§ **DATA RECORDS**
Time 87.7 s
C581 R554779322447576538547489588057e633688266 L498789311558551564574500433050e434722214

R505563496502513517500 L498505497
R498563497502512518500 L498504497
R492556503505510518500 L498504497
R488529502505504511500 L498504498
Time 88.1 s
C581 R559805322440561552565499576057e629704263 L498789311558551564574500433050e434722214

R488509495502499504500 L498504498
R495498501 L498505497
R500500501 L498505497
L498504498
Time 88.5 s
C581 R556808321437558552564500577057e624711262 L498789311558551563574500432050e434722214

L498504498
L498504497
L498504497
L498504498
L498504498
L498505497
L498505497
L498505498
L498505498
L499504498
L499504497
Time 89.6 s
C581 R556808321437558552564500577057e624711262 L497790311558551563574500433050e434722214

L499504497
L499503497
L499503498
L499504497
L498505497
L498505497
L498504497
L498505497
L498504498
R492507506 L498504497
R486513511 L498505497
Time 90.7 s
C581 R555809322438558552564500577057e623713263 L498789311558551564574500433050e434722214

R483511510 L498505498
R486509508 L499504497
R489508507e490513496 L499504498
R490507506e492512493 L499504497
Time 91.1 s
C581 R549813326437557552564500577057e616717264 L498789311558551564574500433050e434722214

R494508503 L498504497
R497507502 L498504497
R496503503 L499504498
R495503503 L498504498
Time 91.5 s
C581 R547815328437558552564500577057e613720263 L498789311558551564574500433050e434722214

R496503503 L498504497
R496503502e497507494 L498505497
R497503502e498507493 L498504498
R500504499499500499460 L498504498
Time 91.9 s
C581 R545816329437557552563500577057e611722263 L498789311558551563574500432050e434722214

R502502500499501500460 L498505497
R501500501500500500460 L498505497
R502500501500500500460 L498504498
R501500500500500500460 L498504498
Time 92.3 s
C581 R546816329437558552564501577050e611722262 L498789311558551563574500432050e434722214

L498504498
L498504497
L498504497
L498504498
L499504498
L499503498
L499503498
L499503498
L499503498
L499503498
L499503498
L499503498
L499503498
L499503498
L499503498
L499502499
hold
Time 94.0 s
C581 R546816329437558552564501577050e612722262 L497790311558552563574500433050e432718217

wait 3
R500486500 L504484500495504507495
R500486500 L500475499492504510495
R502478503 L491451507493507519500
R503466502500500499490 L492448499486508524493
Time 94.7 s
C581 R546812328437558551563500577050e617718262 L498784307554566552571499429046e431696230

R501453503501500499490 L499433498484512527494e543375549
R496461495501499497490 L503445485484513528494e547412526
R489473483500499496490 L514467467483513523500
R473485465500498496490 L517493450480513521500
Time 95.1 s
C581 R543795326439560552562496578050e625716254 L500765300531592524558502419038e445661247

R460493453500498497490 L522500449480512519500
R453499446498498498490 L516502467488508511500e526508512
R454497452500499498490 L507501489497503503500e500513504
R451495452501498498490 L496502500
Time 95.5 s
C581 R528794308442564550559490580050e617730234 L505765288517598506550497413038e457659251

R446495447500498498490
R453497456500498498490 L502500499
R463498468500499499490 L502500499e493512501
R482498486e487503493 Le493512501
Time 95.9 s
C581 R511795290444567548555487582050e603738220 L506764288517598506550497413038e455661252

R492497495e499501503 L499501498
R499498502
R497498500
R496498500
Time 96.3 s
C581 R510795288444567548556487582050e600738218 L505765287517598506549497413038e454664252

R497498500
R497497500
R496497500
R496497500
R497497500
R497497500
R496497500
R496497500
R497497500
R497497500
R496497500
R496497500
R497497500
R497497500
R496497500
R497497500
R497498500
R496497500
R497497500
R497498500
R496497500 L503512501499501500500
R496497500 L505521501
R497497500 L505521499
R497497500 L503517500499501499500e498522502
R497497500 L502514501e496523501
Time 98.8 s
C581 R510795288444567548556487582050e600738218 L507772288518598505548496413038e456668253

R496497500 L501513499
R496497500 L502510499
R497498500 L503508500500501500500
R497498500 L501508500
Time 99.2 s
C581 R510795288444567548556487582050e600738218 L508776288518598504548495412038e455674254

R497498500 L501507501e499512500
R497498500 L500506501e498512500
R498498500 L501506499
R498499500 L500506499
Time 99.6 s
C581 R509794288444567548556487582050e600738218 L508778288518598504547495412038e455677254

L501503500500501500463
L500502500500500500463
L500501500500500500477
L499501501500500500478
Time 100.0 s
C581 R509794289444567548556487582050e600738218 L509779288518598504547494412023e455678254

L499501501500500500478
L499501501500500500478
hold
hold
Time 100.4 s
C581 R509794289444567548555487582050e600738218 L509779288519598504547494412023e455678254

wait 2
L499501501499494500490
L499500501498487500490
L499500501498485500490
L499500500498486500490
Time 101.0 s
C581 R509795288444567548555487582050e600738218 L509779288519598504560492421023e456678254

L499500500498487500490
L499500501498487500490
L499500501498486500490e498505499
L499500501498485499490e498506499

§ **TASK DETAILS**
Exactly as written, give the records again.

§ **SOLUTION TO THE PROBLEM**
Time 87.7 s
C581 R554779322447576538547489588057e633688266 L498789311558551564574500433050e434722214

R505563496502513517500 L498505497
R498563497502512518500 L498504497
R492556503505510518500 L498504497
R488529502505504511500 L498504498
Time 88.1 s
C581 R559805322440561552565499576057e629704263 L498789311558551564574500433050e434722214

R488509495502499504500 L498504498
R495498501 L498505497
R500500501 L498505497
L498504498
Time 88.5 s
C581 R556808321437558552564500577057e624711262 L498789311558551563574500432050e434722214

L498504498
L498504497
L498504497
L498504498
L498504498
L498505497
L498505497
L498505498
L498505498
L499504498
L499504497
Time 89.6 s
C581 R556808321437558552564500577057e624711262 L497790311558551563574500433050e434722214

L499504497
L499503497
L499503498
L499504497
L498505497
L498505497
L498504497
L498505497
L498504498
R492507506 L498504497
R486513511 L498505497
Time 90.7 s
C581 R555809322438558552564500577057e623713263 L498789311558551564574500433050e434722214

R483511510 L498505498
R486509508 L499504497
R489508507e490513496 L499504498
R490507506e492512493 L499504497
Time 91.1 s
C581 R549813326437557552564500577057e616717264 L498789311558551564574500433050e434722214

R494508503 L498504497
R497507502 L498504497
R496503503 L499504498
R495503503 L498504498
Time 91.5 s
C581 R547815328437558552564500577057e613720263 L498789311558551564574500433050e434722214

R496503503 L498504497
R496503502e497507494 L498505497
R497503502e498507493 L498504498
R500504499499500499460 L498504498
Time 91.9 s
C581 R545816329437557552563500577057e611722263 L498789311558551563574500432050e434722214

R502502500499501500460 L498505497
R501500501500500500460 L498505497
R502500501500500500460 L498504498
R501500500500500500460 L498504498
Time 92.3 s
C581 R546816329437558552564501577050e611722262 L498789311558551563574500432050e434722214

L498504498
L498504497
L498504497
L498504498
L499504498
L499503498
L499503498
L499503498
L499503498
L499503498
L499503498
L499503498
L499503498
L499503498
L499503498
L499502499
hold
Time 94.0 s
C581 R546816329437558552564501577050e612722262 L497790311558552563574500433050e432718217

wait 3
R500486500 L504484500495504507495
R500486500 L500475499492504510495
R502478503 L491451507493507519500
R503466502500500499490 L492448499486508524493
Time 94.7 s
C581 R546812328437558551563500577050e617718262 L498784307554566552571499429046e431696230

R501453503501500499490 L499433498484512527494e543375549
R496461495501499497490 L503445485484513528494e547412526
R489473483500499496490 L514467467483513523500
R473485465500498496490 L517493450480513521500
Time 95.1 s
C581 R543795326439560552562496578050e625716254 L500765300531592524558502419038e445661247

R460493453500498497490 L522500449480512519500
R453499446498498498490 L516502467488508511500e526508512
R454497452500499498490 L507501489497503503500e500513504
R451495452501498498490 L496502500
Time 95.5 s
C581 R528794308442564550559490580050e617730234 L505765288517598506550497413038e457659251

R446495447500498498490
R453497456500498498490 L502500499
R463498468500499499490 L502500499e493512501
R482498486e487503493 Le493512501
Time 95.9 s
C581 R511795290444567548555487582050e603738220 L506764288517598506550497413038e455661252

R492497495e499501503 L499501498
R499498502
R497498500
R496498500
Time 96.3 s
C581 R510795288444567548556487582050e600738218 L505765287517598506549497413038e454664252

R497498500
R497497500
R496497500
R496497500
R497497500
R497497500
R496497500
R496497500
R497497500
R497497500
R496497500
R496497500
R497497500
R497497500
R496497500
R497497500
R497498500
R496497500
R497497500
R497498500
R496497500 L503512501499501500500
R496497500 L505521501
R497497500 L505521499
R497497500 L503517500499501499500e498522502
R497497500 L502514501e496523501
Time 98.8 s
C581 R510795288444567548556487582050e600738218 L507772288518598505548496413038e456668253

R496497500 L501513499
R496497500 L502510499
R497498500 L503508500500501500500
R497498500 L501508500
Time 99.2 s
C581 R510795288444567548556487582050e600738218 L508776288518598504548495412038e455674254

R497498500 L501507501e499512500
R497498500 L500506501e498512500
R498498500 L501506499
R498499500 L500506499
Time 99.6 s
C581 R509794288444567548556487582050e600738218 L508778288518598504547495412038e455677254

L501503500500501500463
L500502500500500500463
L500501500500500500477
L499501501500500500478
Time 100.0 s
C581 R509794289444567548556487582050e600738218 L509779288518598504547494412023e455678254

L499501501500500500478
L499501501500500500478
hold
hold
Time 100.4 s
C581 R509794289444567548555487582050e600738218 L509779288519598504547494412023e455678254

wait 2
L499501501499494500490
L499500501498487500490
L499500501498485500490
L499500500498486500490
Time 101.0 s
C581 R509795288444567548555487582050e600738218 L509779288519598504560492421023e456678254

L499500500498487500490
L499500501498487500490
L499500501498486500490e498505499
L499500501498485499490e498506499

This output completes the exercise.